La tercera alusión que acabo de hacer aporta uno de los tantos ejemplos de la lumpenización de la militancia política en las generaciones de postdictadura: una violenta pelea entre dos agrupaciones de izquierda que se habían aliado exitosamente para ganar el centro de estudiantes, pero que se enfrentaron, muy poco después, simplemente por negocios: el control de la fotocopiadora. Ocurrió en el Instituto Superior del Profesorado Joaquín V González, en la ciudad de Buenos Aires, el 9 de marzo de 2006. En la contienda, un joven ¨militante¨ sacó un arma de fuego, otro fue inmovilizado en el piso mientras varios le propinaban fuertes patadas y terminó internado, con costillas rotas. No hubo muertos, tal vez porque se interpuso (con valentía inusual en estos tiempos) una rectora o vicerrectora de la casa, que también fue derribada de un empujón; pero es probable que esta aparición adulta que se atrevió a decir ¨basta¨, este acto de autoridad y responsabilidad de un integrante de la generación de mando y predominio que renuncia a la ¨rebeldía eterna¨ (infrecuente entre los progresistas que ocupan lugares directivos en la enseñanza superior) haya sido lo que evitó una tragedia.

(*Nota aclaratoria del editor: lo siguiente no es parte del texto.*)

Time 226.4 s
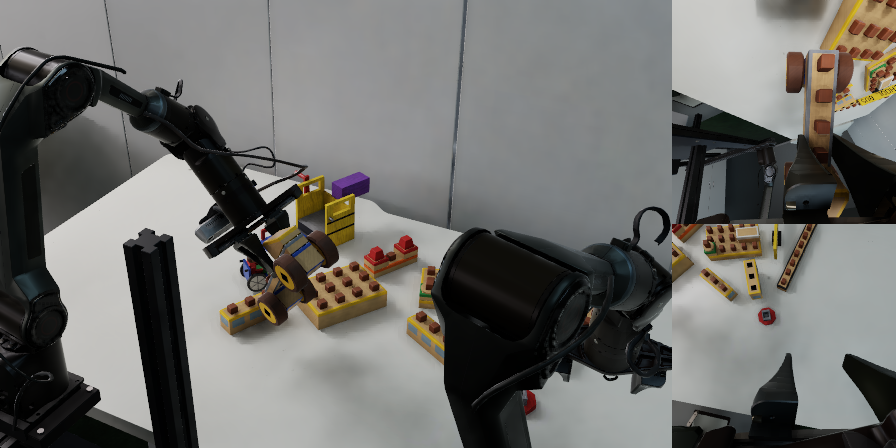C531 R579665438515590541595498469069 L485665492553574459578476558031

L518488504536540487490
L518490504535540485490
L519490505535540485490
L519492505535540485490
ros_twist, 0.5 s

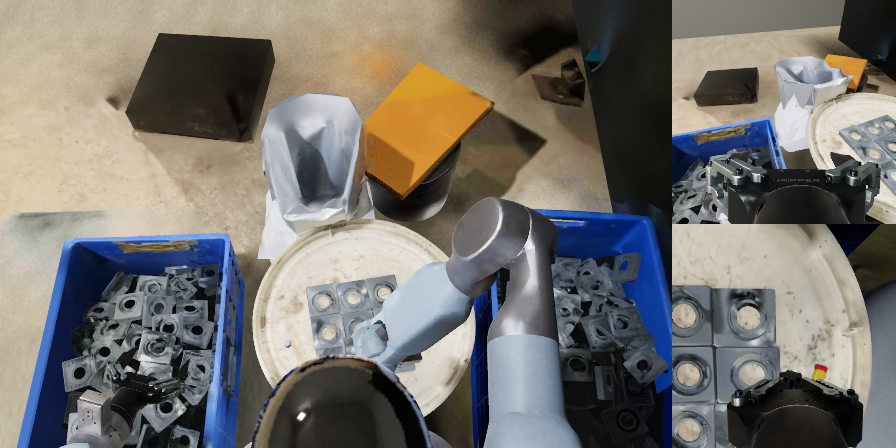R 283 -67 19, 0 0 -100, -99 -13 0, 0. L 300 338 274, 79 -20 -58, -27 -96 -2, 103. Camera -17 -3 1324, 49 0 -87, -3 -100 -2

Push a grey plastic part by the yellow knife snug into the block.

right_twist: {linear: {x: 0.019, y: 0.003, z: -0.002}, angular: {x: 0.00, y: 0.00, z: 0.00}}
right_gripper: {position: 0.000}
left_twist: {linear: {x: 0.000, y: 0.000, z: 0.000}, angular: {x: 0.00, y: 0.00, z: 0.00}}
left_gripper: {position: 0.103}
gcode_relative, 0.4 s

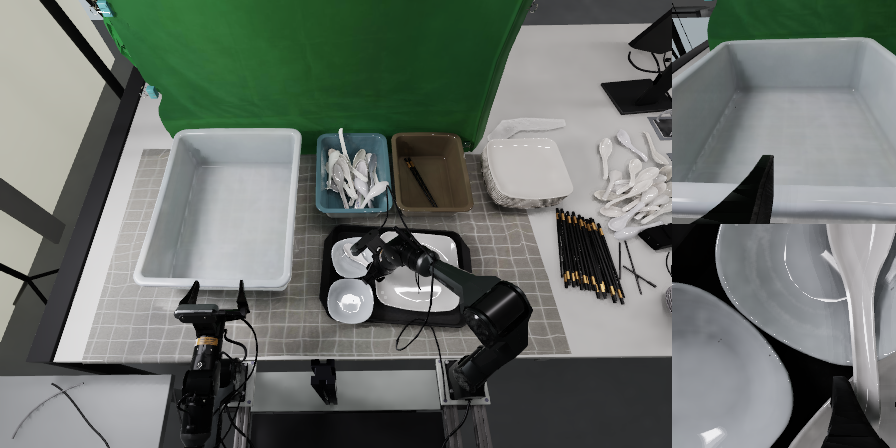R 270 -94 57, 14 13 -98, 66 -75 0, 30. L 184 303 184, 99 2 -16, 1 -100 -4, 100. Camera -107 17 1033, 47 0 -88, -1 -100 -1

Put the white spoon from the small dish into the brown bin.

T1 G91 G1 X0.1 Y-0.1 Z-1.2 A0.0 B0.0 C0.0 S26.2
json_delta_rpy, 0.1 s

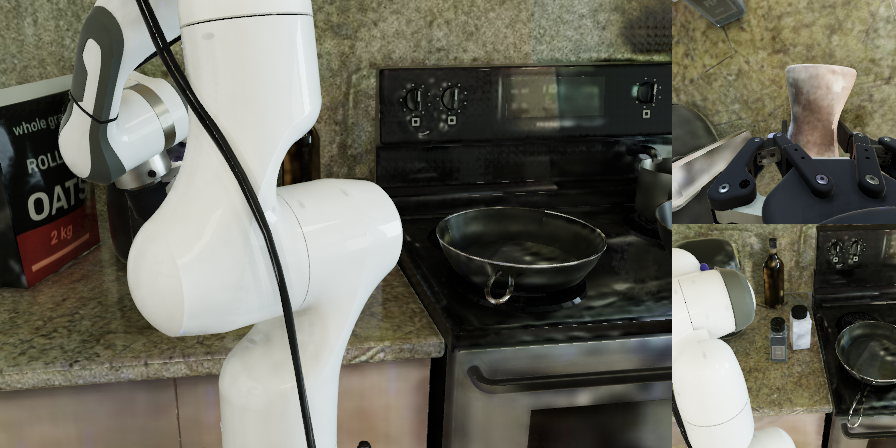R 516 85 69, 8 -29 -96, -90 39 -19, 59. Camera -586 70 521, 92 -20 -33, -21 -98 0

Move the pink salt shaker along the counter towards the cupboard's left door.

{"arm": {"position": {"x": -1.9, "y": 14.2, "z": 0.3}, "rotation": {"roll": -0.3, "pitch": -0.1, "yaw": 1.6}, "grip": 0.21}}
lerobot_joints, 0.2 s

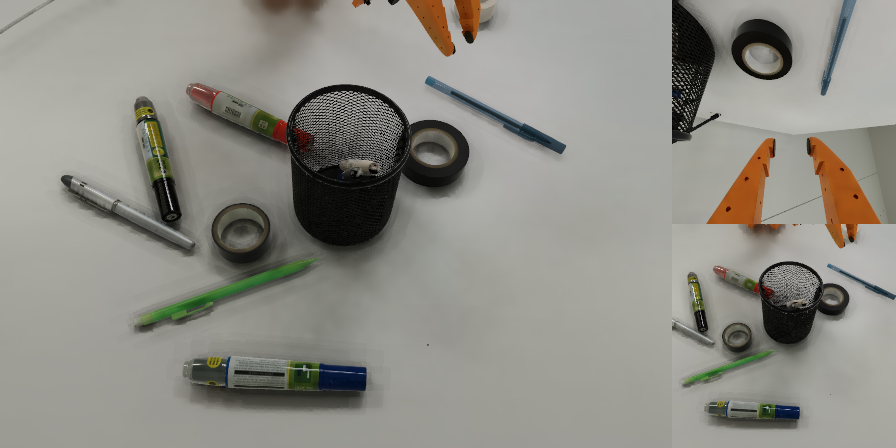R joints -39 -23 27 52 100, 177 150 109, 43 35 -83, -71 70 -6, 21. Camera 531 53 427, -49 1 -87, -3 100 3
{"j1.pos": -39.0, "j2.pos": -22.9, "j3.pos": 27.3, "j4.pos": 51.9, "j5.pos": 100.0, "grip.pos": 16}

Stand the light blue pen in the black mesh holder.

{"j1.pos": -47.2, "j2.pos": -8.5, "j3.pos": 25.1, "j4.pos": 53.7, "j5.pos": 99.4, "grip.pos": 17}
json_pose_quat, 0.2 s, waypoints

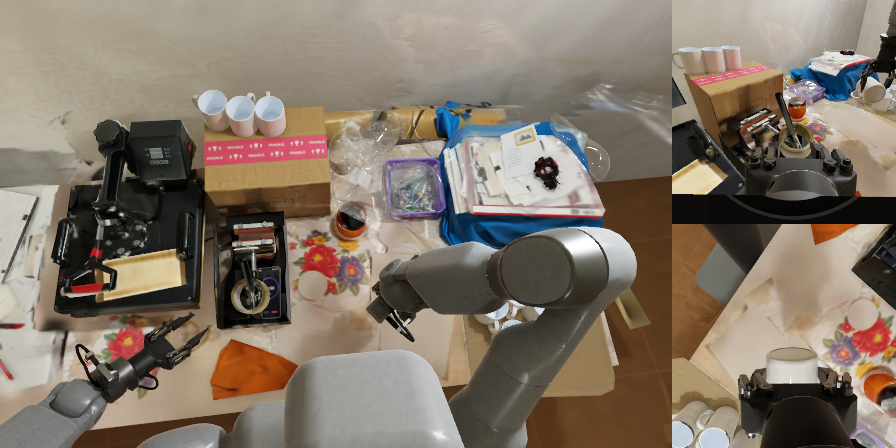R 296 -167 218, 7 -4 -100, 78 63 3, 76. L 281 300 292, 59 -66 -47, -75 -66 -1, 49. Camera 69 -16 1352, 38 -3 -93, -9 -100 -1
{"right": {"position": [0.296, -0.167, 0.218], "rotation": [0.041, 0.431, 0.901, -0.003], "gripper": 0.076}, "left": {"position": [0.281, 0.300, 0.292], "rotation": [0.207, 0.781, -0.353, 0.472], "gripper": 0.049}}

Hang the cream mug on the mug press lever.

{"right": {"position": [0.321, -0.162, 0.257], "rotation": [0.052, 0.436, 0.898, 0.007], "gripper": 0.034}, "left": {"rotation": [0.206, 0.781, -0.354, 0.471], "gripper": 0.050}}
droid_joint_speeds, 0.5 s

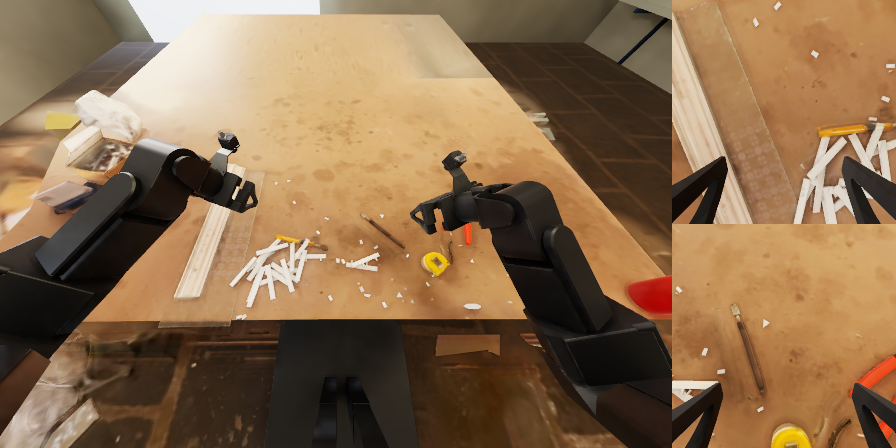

De todos modos, cuando el consejo superior intentó continuar por esta vía, y tomar medidas contra el alumno que sacó el arma de fuego, las organizaciones de izquierda y los profesores ¨izquierdistas¨ de la generación de mando y predominio, unieron sus voces contra lo que denominaron ¨autoritarismo¨y ¨actitudes fachas¨. La institución no logró castigar, probando una vez más que la derrota que significó la última dictadura no solamente arrasó con el campo popular entre 1976 y 1983: arrasó con conceptos enteros. En términos voloshinovianos, palabras como ¨orden¨, ¨respeto¨ y ¨autoridad¨(que tenían, y pueden volver a tener, un sentido completamente distinto del orden de los cementerios, el respeto por temor a la autoridad despótica) fueron apropiadas por la reacción, que hoy dicta sus significados también para los izquierdistas. Hemos sido incapaces hasta ahora de disputar estas palabras a la derecha, de recuperar nuestra propia versión del orden como consenso indispensable para realizar tareas productivas, el respeto como consideración a quien se lo gana y la autoridad como productora del respeto crítico, tres componentes imprescindibles para el éxito de una empresa colectiva.

En este contexto, ¿cómo podría surgir una generación con una rebeldía propia y constructiva? El grupo Contorno no hubiera aparecido en un medio social como el menemismo. Cada uno de sus miembros, seguramente, hubiera producido textos y pensamientos en lúcida soledad. Cuando la sociedad considera la literatura apenas un modo de perder el tiempo, cuando la política es la oportunidad de enriquecerse y la rebeldía, el patrimonio exclusivo de  una generación nostálgica e irresponsable que vive sus mártires, es difícil construir un grupo como Contorno, y si aun así se lo construye, es casi imposible que logre visibilidad, influencia y repercusión. Por eso en esos años 90, y hoy también, aunque bastante menos, cada uno de los escritores jóvenes se deja convencer por los reproches de sus ¨padres¨ militantes, sobrevivientes, admirables.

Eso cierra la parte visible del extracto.